Financial Performance: Revenue rose from ₹17,517 crore in FY2020 to ₹33,520 crore in FY2025 (13.8% CAGR). Net profit jumped from ₹2,182 crore in FY2022 to ₹5,743 crore in FY2025, with ROE at 18% and ROCE at 22.7%. EPS grew from ₹26.23 to ₹68.07 over the same period. In Q1 FY26, revenue reached ₹8,545 crore (up 11% YoY). Gross margin was 56.9%, slightly down due to generic pricing pressures.

Segment Highlights:
Global Generics – 88% of revenue; North America leads (40% share, ₹3,412 crore in Q1 FY26) with five new U.S. launches and 73 ANDAs pending FDA approval. Europe grew 142% YoY due to NRT, and Emerging Markets saw 18% growth, led by Russia (+28%).
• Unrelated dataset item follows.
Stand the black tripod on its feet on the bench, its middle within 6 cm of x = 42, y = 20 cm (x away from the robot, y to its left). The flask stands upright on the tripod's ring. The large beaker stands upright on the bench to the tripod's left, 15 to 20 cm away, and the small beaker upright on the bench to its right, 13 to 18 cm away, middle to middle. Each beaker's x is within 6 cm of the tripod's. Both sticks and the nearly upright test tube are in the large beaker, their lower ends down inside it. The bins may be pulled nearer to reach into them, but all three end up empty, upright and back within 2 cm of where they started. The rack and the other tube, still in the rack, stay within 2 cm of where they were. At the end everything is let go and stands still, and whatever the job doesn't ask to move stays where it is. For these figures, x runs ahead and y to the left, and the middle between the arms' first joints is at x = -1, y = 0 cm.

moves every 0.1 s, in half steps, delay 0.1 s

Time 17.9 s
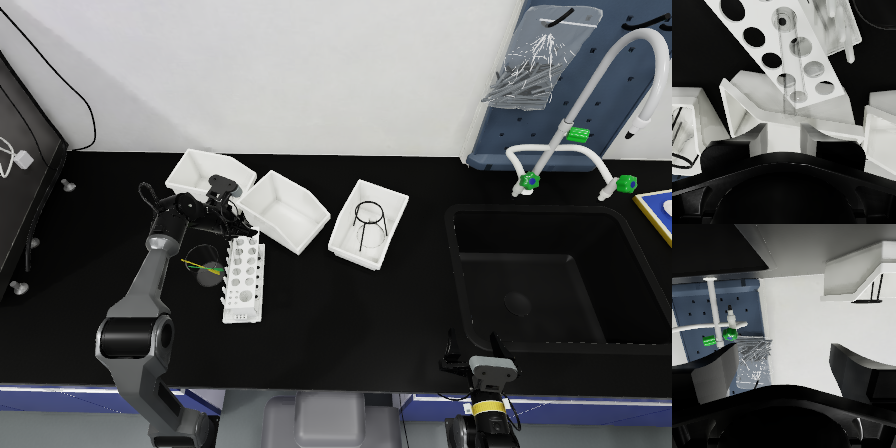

PSAI – ₹818 crore in Q1 FY26, up 7% YoY, supporting backward integration.
Shareholding: Promoters hold 26.64%, FIIs 25.33%, mutual funds 13.61%, and insurance companies 10.58%. No pledged promoter shares signal financial stability.

Valuation & Peers: DRL trades at 18.5x PE vs. the industry average of 37.3x. Price-to-book is 3.0x. Its ₹1.04 lakh crore market cap places it in the mid-cap pharma space, offering better value than peers like Sun Pharma (34.2x PE, ₹3.92 lakh crore market cap).
Stock Performance: DRL has shown volatility but long-term outperformance. Currently at ₹1,258, it sits between its 52-week high (₹1,421) and low (₹1,020). Technicals suggest a neutral-positive outlook.
Balance Sheet: Debt-to-equity is a low 0.14, with ₹2,450 crore net cash as of March 2025. FY2025 capex was ₹2,700 crore, with similar spending planned for FY2026. Q1 FY26 free cash flow was ₹451 crore, supporting dividends (0.64% yield).
With strong financial health, global reach, a growing biosimilar portfolio, and attractive valuations, DRL remains a compelling long-term investment despite regulatory and pricing challenges.